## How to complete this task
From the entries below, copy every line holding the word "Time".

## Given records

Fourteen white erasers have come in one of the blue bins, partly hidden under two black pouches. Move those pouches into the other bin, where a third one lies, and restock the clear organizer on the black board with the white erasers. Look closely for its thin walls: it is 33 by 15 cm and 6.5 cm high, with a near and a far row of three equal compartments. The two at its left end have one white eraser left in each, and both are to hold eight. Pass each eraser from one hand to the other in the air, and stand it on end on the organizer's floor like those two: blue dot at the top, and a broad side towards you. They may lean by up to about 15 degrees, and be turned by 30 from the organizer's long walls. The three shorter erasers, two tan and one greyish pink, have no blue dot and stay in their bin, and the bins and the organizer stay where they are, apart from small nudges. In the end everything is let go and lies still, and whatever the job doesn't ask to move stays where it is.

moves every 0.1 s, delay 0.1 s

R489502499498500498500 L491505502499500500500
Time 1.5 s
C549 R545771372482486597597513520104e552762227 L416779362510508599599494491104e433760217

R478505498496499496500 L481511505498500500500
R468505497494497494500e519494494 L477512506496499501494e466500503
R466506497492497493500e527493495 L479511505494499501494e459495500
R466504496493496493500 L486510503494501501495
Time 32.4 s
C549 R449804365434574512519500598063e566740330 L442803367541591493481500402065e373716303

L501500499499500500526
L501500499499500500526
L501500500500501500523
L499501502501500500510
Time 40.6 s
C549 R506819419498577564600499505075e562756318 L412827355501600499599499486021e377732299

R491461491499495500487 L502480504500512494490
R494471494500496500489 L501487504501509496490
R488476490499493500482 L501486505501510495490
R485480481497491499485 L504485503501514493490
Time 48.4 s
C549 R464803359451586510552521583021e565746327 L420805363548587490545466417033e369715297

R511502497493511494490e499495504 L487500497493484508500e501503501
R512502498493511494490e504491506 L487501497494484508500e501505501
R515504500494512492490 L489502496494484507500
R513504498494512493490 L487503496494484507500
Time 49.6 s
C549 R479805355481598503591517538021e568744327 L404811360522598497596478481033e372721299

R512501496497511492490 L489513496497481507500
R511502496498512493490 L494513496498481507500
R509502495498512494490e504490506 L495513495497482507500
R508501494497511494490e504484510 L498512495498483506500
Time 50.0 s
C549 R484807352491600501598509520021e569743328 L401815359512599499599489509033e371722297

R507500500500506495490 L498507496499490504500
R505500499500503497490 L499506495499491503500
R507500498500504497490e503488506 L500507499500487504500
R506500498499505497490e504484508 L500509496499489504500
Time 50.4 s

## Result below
Time 1.5 s
Time 32.4 s
Time 40.6 s
Time 48.4 s
Time 49.6 s
Time 50.0 s
Time 50.4 s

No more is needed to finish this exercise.